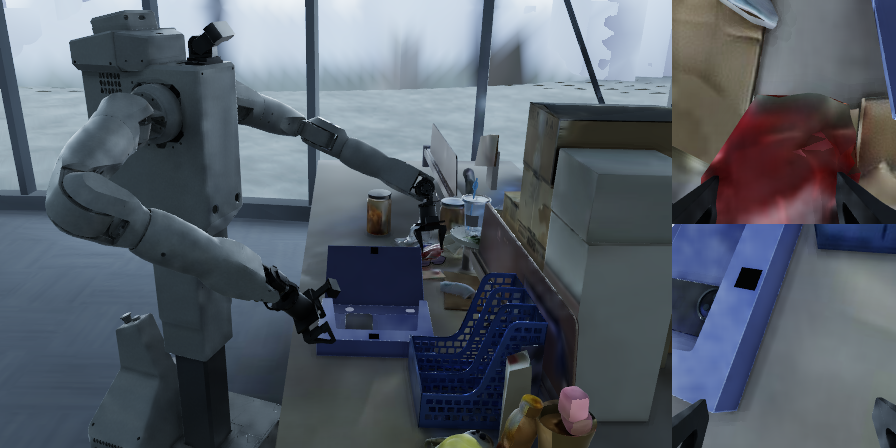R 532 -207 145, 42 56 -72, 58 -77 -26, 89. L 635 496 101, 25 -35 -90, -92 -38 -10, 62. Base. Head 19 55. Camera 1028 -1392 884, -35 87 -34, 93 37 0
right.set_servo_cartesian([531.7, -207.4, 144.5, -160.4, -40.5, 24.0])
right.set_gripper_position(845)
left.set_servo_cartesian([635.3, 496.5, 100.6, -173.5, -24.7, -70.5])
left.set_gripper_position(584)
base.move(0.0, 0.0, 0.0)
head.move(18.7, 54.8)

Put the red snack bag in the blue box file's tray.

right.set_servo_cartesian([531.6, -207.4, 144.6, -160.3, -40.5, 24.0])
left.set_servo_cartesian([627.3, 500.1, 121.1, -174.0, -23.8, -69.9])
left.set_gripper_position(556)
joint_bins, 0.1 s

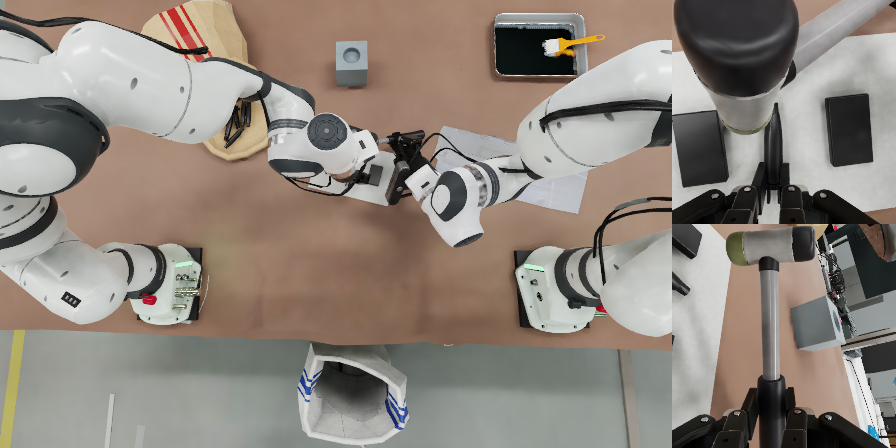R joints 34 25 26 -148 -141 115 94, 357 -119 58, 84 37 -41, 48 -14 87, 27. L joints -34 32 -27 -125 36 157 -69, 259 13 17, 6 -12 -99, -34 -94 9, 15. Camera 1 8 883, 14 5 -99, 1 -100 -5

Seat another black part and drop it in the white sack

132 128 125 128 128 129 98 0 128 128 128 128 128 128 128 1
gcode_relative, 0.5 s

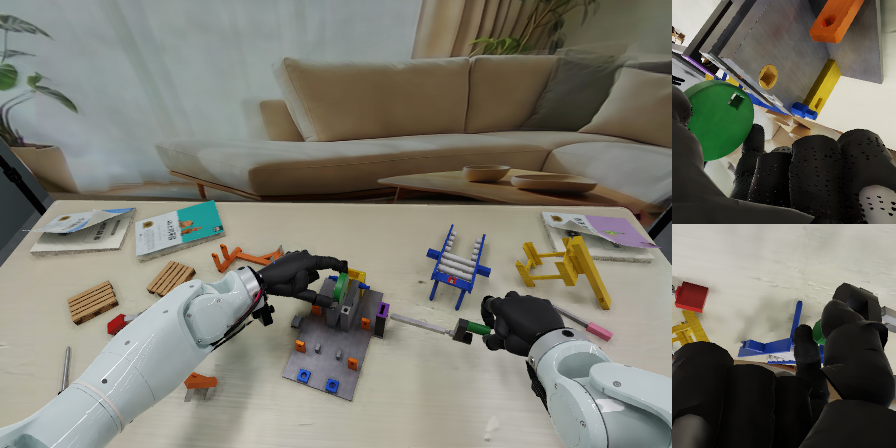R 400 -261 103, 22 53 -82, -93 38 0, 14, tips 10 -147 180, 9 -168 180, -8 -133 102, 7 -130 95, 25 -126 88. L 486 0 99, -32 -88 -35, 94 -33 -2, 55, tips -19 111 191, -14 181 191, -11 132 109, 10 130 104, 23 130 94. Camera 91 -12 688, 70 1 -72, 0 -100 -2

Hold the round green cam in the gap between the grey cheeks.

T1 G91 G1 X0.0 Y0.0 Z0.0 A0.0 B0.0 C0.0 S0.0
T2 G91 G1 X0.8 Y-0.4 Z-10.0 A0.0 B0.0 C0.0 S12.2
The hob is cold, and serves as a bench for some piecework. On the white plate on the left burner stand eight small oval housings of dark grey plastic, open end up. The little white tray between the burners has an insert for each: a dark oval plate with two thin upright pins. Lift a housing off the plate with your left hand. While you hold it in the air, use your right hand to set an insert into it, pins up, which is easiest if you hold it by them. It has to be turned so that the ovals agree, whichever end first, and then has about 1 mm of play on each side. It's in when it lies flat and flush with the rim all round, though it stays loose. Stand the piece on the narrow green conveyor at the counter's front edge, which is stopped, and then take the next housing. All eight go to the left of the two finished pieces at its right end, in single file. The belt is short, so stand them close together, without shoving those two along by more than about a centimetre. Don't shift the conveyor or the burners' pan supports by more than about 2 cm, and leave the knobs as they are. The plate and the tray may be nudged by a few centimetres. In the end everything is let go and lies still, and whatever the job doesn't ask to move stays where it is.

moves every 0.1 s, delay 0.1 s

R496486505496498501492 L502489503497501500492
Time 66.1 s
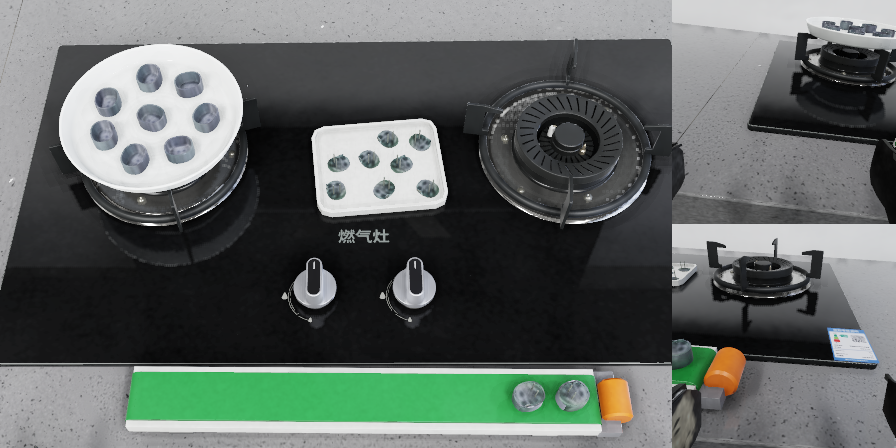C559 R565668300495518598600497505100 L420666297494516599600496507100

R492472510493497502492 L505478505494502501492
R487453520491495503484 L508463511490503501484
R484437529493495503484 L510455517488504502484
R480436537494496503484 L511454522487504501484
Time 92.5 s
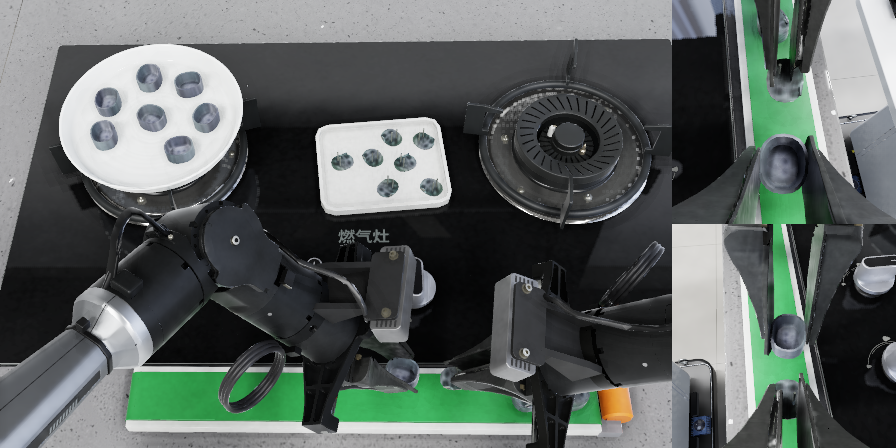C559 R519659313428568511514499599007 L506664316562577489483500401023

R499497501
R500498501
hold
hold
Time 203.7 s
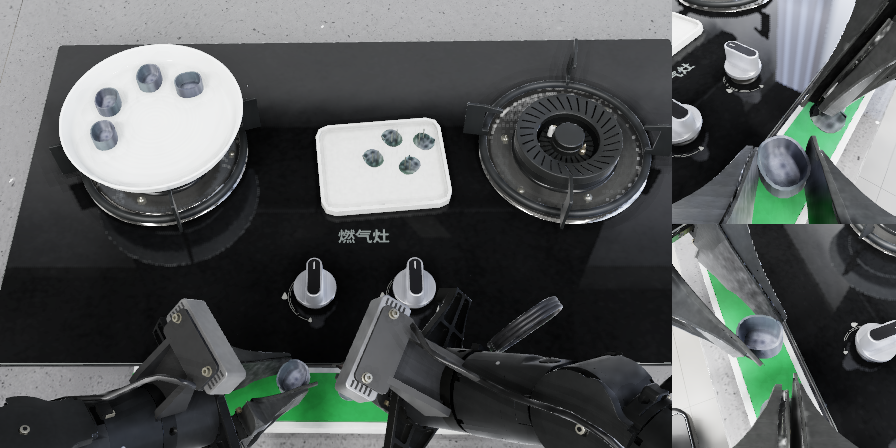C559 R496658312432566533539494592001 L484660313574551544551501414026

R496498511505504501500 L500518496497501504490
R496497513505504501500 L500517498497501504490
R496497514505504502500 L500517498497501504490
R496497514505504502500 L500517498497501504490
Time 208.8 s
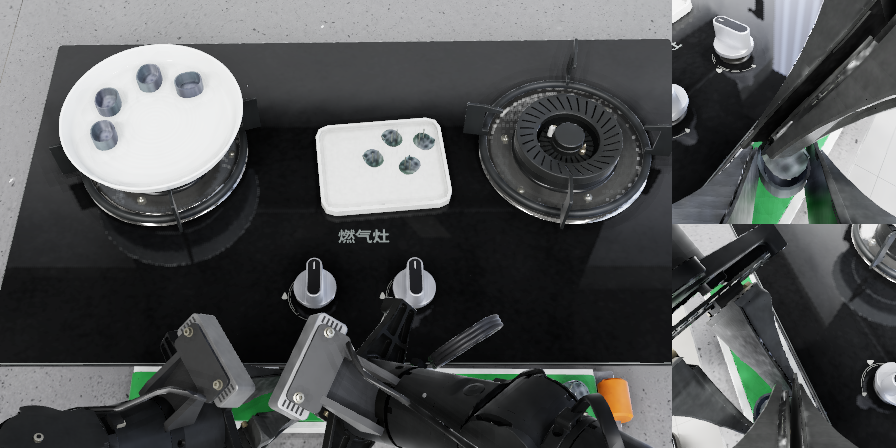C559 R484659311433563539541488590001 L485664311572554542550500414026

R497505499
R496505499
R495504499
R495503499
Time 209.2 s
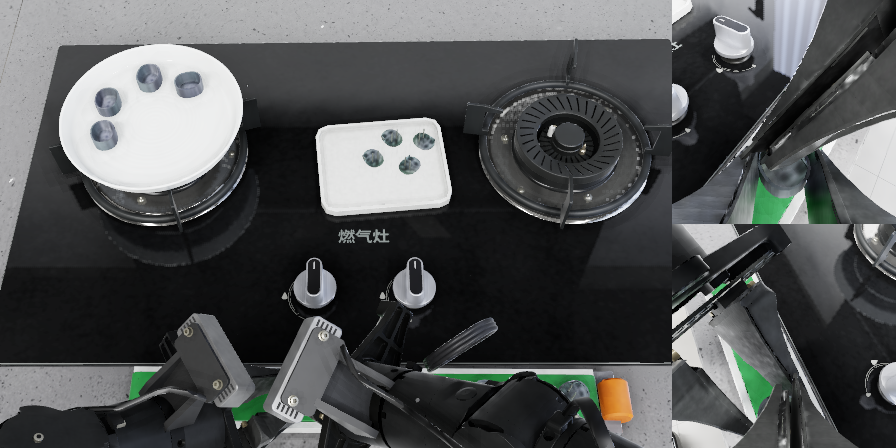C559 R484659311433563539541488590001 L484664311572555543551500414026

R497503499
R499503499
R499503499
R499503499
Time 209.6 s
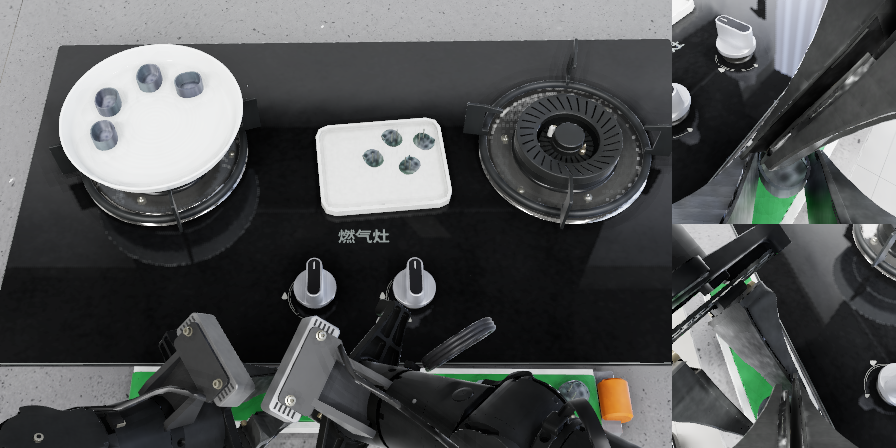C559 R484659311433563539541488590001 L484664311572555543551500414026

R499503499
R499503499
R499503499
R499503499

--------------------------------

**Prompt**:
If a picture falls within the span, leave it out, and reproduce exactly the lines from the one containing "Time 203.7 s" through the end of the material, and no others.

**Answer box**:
Time 203.7 s
C559 R496658312432566533539494592001 L484660313574551544551501414026

R496498511505504501500 L500518496497501504490
R496497513505504501500 L500517498497501504490
R496497514505504502500 L500517498497501504490
R496497514505504502500 L500517498497501504490
Time 208.8 s
C559 R484659311433563539541488590001 L485664311572554542550500414026

R497505499
R496505499
R495504499
R495503499
Time 209.2 s
C559 R484659311433563539541488590001 L484664311572555543551500414026

R497503499
R499503499
R499503499
R499503499
Time 209.6 s
C559 R484659311433563539541488590001 L484664311572555543551500414026

R499503499
R499503499
R499503499
R499503499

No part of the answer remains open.